Khalifa ould Eide & Dimi mint Abba, Lebyadh & Lebteyt, May 1986
On the A side of the cassette, listen to Dimi's performance starting at 21:40! When Khalifa takes over again at the 30 minute mark you can hear Dimi encouraging him, responding to his vocal lines with expressions of enthusiasm (at the 30:36 mark she says, 'that was dangerous'). On the B side, there is a terrific guitar and ardin groove at the 13 minute mark. An hour into the performance Dimi starts to really throw it down, her performance starting at the 16:15 mark on side B and her final feature, starting at 36:30, are prime examples of how great Dimi was.
I have always found Khalifa and Dimi's World Circuit release somewhat dissapointing, too canned to really move me.

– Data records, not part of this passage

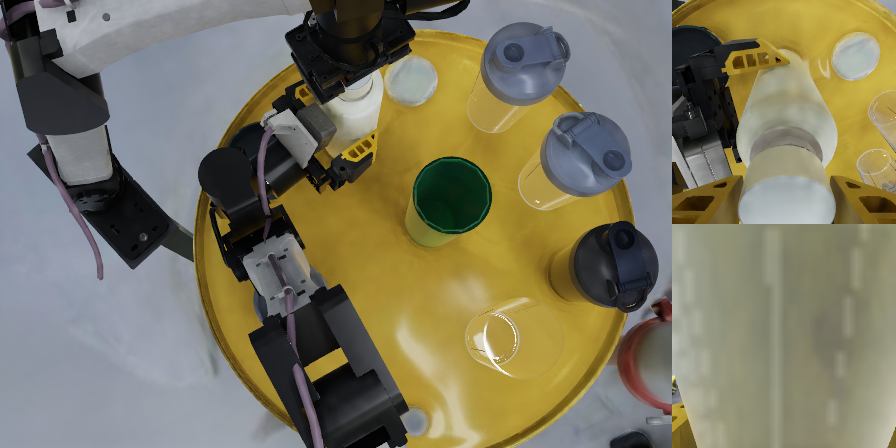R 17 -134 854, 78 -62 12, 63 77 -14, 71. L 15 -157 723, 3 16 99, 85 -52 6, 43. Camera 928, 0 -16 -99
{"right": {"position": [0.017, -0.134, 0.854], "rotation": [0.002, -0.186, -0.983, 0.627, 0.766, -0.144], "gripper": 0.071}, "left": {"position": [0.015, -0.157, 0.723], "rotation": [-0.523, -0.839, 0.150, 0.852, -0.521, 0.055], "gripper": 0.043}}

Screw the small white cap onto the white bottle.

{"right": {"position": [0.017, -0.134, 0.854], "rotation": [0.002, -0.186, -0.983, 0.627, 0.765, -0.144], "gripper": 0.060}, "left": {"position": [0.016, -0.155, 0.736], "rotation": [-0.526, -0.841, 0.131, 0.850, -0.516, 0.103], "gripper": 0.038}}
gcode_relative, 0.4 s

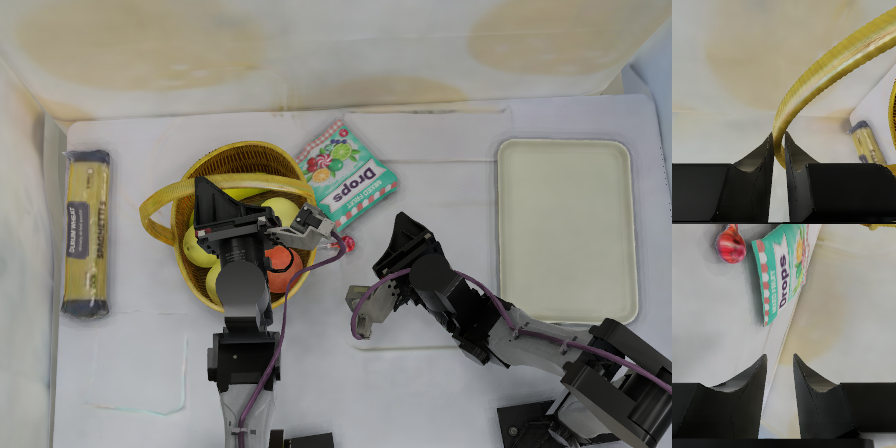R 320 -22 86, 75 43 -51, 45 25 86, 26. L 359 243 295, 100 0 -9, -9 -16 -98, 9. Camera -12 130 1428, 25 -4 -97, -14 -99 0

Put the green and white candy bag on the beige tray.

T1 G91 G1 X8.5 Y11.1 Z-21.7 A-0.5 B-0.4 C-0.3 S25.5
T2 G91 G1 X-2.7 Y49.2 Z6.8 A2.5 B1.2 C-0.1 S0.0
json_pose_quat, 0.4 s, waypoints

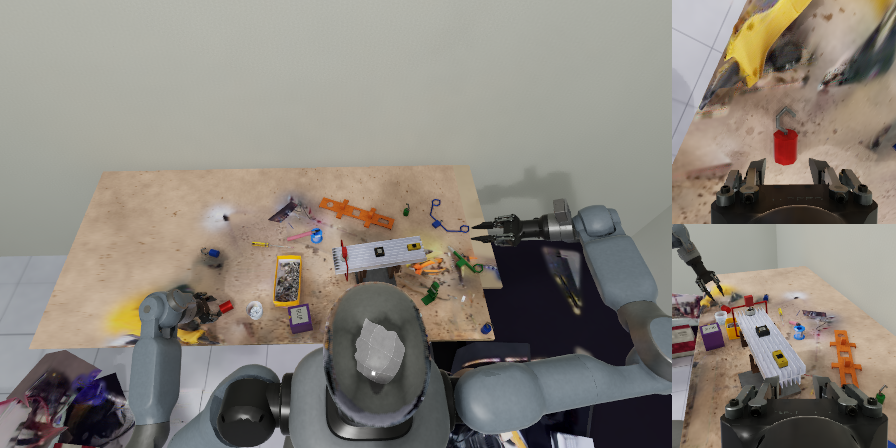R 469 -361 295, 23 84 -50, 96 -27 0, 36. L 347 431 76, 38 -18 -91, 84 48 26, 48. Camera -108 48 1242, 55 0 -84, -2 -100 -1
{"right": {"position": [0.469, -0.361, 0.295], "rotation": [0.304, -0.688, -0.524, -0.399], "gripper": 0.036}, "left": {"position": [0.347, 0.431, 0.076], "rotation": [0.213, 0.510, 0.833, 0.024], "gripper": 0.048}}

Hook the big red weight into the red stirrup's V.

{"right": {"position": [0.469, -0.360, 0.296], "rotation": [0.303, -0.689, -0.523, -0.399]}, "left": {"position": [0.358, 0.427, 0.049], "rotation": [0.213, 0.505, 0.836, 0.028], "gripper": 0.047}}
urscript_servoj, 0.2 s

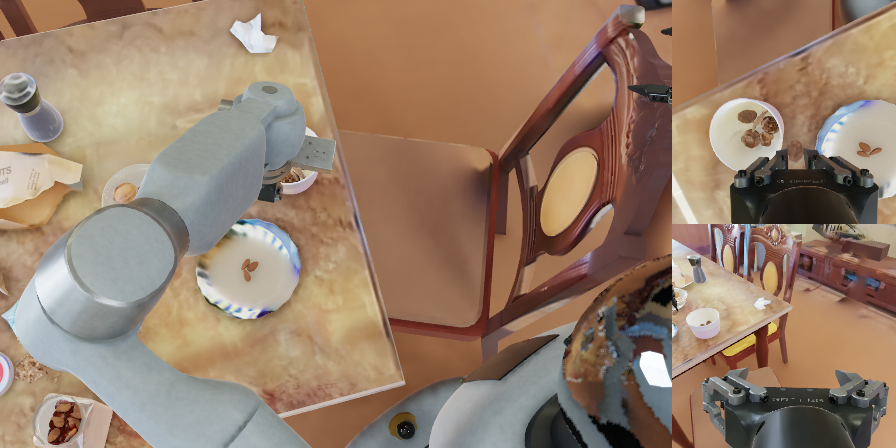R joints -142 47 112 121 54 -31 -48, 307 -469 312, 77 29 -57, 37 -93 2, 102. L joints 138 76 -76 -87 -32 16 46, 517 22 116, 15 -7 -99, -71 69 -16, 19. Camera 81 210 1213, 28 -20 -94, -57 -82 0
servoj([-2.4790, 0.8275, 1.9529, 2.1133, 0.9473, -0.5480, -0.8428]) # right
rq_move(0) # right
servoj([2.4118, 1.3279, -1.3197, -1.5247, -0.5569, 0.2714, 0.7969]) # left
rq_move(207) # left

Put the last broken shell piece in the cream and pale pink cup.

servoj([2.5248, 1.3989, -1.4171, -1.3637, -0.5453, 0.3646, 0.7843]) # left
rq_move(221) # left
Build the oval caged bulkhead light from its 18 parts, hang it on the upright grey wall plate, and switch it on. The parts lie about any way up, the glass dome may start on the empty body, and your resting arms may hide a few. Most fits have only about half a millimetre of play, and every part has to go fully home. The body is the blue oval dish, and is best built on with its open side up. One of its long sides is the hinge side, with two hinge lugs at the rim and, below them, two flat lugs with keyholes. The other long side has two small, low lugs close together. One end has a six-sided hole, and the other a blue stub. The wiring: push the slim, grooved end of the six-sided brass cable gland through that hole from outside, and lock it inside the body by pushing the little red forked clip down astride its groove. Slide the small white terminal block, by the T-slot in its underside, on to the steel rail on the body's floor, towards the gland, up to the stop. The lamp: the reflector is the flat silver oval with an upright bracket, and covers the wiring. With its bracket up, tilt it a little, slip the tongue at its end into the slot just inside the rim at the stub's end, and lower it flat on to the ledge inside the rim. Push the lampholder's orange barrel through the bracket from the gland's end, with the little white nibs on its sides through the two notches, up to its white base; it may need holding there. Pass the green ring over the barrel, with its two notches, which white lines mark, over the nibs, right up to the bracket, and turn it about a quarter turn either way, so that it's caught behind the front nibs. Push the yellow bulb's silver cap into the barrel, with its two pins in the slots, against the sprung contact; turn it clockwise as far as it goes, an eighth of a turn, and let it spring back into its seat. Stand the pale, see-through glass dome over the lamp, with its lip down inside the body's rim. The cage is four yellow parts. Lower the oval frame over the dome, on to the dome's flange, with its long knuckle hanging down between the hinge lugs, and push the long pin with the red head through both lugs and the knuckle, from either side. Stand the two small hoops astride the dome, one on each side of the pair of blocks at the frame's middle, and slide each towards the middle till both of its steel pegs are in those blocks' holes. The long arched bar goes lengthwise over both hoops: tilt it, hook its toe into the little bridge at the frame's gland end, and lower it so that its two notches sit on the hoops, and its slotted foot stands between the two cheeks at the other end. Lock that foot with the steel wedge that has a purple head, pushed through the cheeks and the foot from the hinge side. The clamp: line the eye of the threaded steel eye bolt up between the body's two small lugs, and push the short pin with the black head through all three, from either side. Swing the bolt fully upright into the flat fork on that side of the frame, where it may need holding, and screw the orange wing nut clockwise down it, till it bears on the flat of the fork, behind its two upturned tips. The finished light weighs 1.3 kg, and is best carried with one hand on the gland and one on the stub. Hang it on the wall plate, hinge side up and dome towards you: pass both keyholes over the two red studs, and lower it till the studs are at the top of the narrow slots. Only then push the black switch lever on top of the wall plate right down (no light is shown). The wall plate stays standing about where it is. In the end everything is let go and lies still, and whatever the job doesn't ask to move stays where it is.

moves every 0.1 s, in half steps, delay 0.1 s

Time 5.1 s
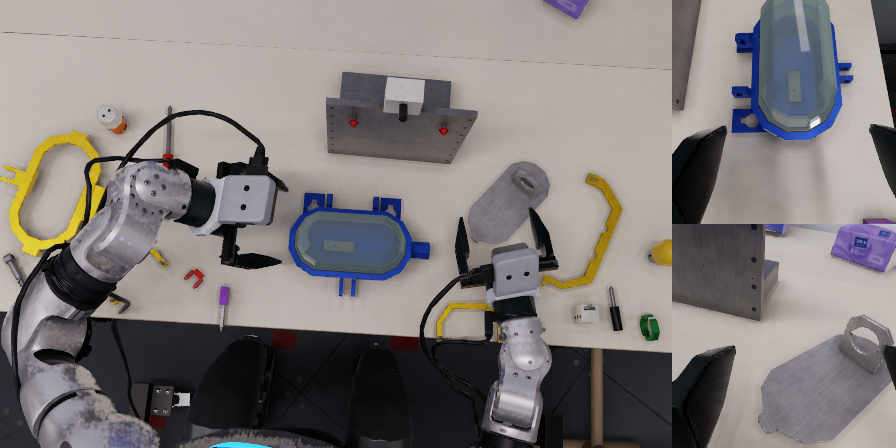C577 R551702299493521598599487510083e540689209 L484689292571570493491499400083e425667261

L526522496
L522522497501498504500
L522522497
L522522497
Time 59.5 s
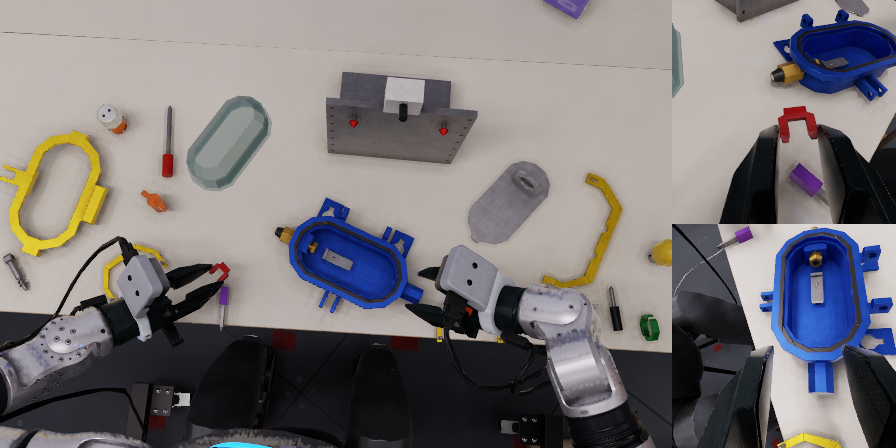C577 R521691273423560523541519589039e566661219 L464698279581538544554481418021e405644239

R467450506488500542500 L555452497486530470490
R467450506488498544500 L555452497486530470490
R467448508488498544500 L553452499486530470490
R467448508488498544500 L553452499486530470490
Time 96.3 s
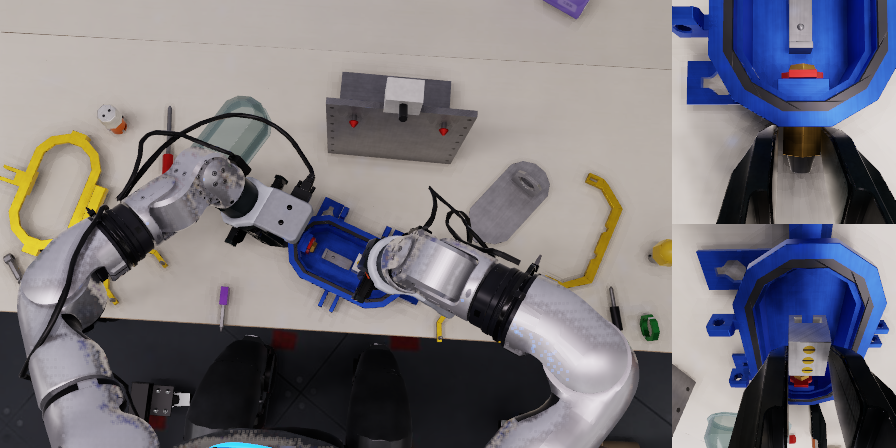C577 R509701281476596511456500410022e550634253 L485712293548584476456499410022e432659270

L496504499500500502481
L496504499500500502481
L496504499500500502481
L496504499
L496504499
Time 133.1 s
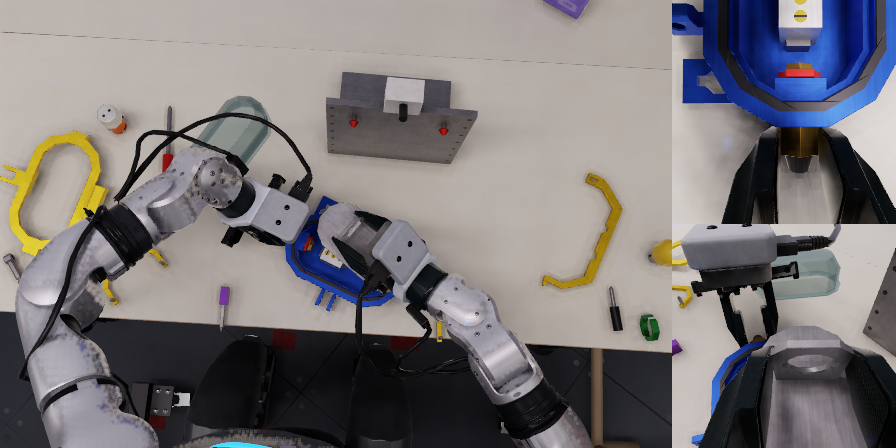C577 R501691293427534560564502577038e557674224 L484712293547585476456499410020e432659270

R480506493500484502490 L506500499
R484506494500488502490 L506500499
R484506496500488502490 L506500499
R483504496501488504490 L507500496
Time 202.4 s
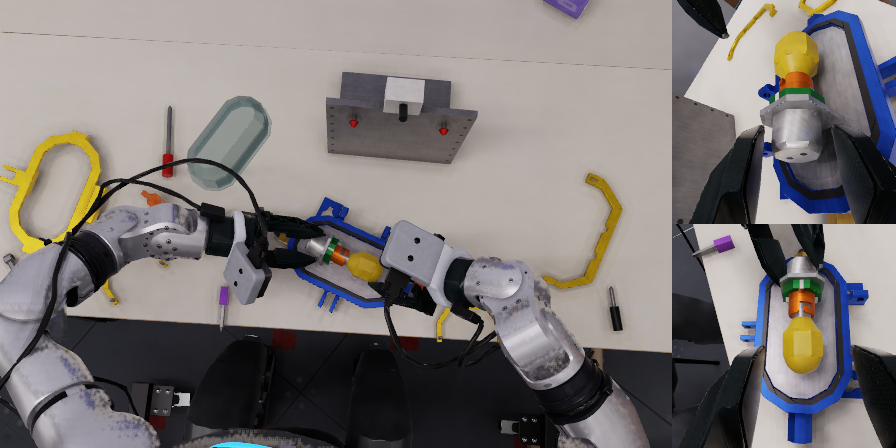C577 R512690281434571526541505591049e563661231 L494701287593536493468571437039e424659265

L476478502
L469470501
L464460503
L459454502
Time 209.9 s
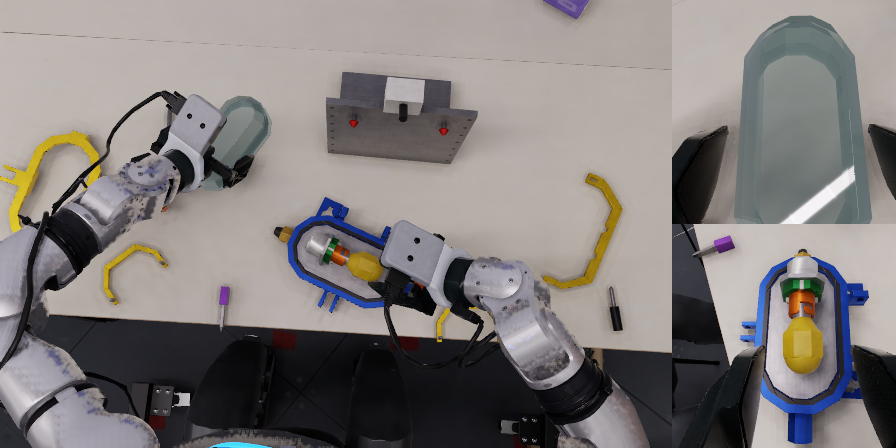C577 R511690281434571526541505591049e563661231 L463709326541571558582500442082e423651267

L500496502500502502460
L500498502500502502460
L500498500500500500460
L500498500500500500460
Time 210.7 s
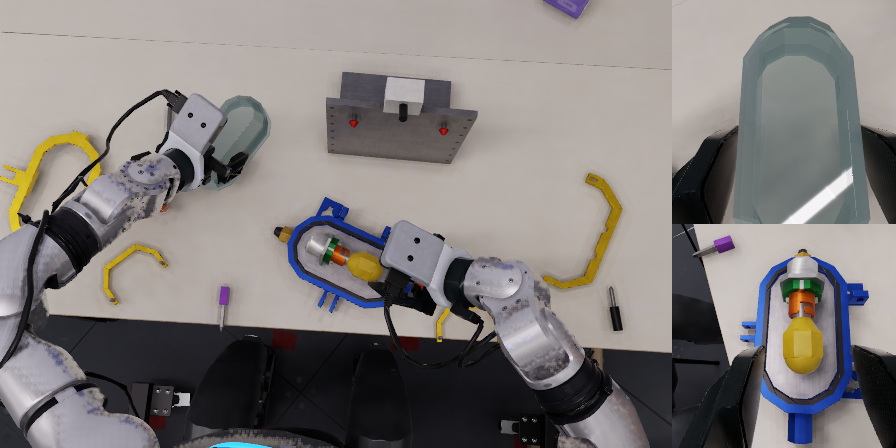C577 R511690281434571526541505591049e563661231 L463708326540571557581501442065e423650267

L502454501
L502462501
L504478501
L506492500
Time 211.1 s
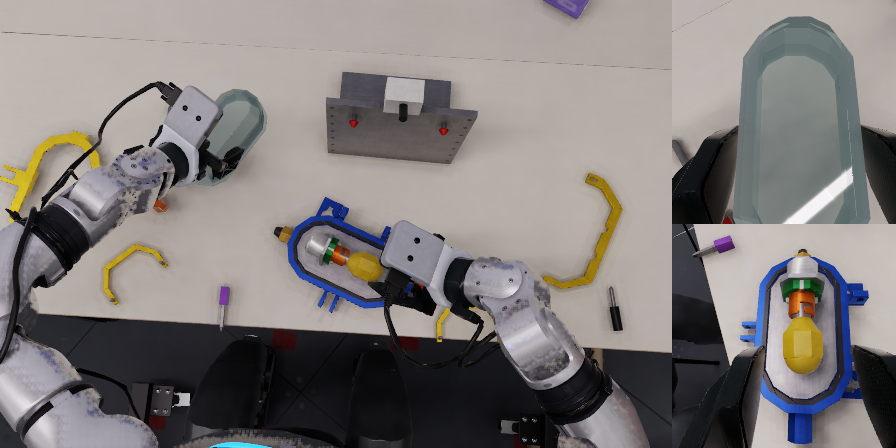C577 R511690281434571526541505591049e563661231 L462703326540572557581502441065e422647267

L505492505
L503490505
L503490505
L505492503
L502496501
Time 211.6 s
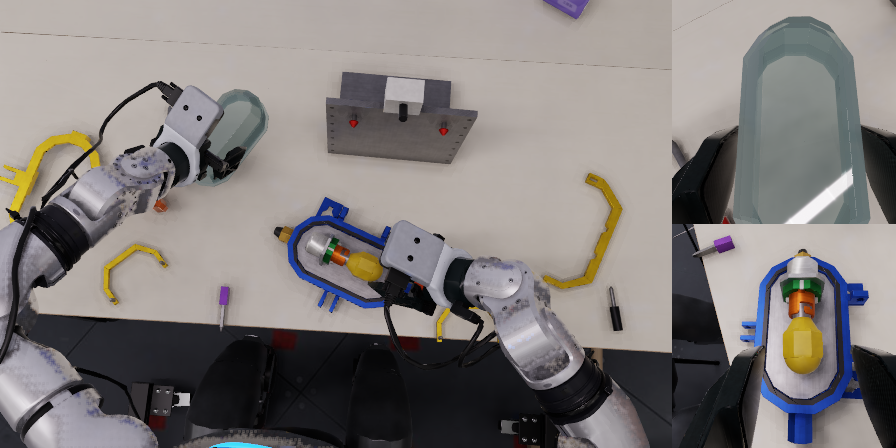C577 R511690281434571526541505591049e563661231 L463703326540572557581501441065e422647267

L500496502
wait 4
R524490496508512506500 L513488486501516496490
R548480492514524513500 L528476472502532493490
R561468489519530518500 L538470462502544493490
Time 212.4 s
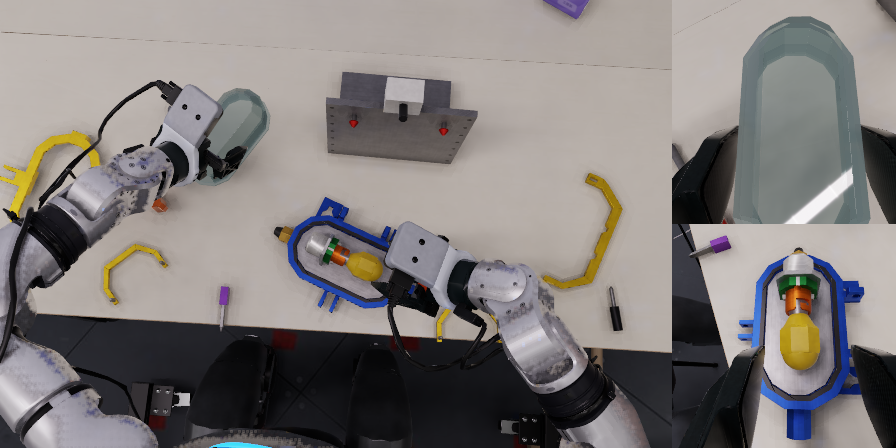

The intimacy and intensity of their music doesn't survive the artifice of the recording studio. This is a different problem than the frequent 'tepid mix for non-African listeners' that has crippled so many recordings--think Youssou N'dour rolling back the sabar drums to make his mbalax less intimidating for non-Senegalese audiences. Khalifa and Dimi, unlike Youssou N'Dour, were not pop stars, they didn't write hit songs, with melodic hooks and power choruses, they didn't have radio singles, or perform in nightclubs. Khalifa and Dimi were art musicians, akin to Hindustani or Persian classical musicians. They were improvising musicians who feed off the intimacy of a shared musical moment, off the symbiosis between them and their audiences. [I make the distinction between popular and art musicians in terms of the contexts of creation and performance as well as the form of the musical expression, I do not use the terms with any implied judgement or hierarchy of value].
The three protagonists of this deep musical evening held back in 1986 have passed away. Khalifa died in Nouakchott, on December 22, 2001, after a long illness. Dimi passed away ten years later, succombing to a heart attack in Rabat, Morocco on June 4, 2011. Hamdi ould Mami died young.
I hope you enjoy this recording as much as I do. There is a LOT more of Khalifa, Dimi, Seddoum, Sidaty to come. These recordings aren't high fidelity, there are some squeaks and thumps, but the music more than cuts through.
Many thanks for this one and all the others. Highly appreciated!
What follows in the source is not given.